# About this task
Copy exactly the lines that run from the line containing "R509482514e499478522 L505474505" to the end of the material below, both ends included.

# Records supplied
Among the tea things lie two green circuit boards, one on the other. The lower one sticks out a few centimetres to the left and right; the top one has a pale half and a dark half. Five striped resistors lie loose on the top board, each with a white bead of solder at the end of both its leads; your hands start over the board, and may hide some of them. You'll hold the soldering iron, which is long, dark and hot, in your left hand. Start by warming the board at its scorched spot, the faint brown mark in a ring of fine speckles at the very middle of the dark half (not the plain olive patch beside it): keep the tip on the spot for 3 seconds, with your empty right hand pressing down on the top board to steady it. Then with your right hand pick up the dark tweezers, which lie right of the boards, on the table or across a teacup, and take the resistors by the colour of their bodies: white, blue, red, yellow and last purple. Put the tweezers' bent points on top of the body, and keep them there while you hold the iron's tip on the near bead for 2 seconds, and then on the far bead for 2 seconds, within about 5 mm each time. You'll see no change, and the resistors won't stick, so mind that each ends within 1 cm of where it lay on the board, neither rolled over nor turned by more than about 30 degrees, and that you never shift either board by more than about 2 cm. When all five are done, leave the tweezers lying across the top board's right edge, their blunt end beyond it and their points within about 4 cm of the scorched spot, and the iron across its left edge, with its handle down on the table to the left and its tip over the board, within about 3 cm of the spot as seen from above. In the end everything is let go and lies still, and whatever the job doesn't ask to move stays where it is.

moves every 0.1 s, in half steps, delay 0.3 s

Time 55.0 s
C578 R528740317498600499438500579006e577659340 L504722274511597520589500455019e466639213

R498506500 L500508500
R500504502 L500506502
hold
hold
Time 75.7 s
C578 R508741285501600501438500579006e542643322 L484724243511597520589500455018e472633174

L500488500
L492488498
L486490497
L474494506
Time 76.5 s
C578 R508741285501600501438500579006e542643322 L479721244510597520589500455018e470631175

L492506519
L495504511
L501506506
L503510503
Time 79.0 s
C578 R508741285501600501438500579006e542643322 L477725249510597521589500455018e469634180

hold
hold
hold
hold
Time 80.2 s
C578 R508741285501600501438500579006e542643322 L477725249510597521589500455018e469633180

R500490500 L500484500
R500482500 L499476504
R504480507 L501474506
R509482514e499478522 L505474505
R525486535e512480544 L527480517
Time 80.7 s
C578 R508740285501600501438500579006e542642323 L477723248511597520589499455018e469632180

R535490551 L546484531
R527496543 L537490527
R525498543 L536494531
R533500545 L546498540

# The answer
R509482514e499478522 L505474505
R525486535e512480544 L527480517
Time 80.7 s
C578 R508740285501600501438500579006e542642323 L477723248511597520589499455018e469632180

R535490551 L546484531
R527496543 L537490527
R525498543 L536494531
R533500545 L546498540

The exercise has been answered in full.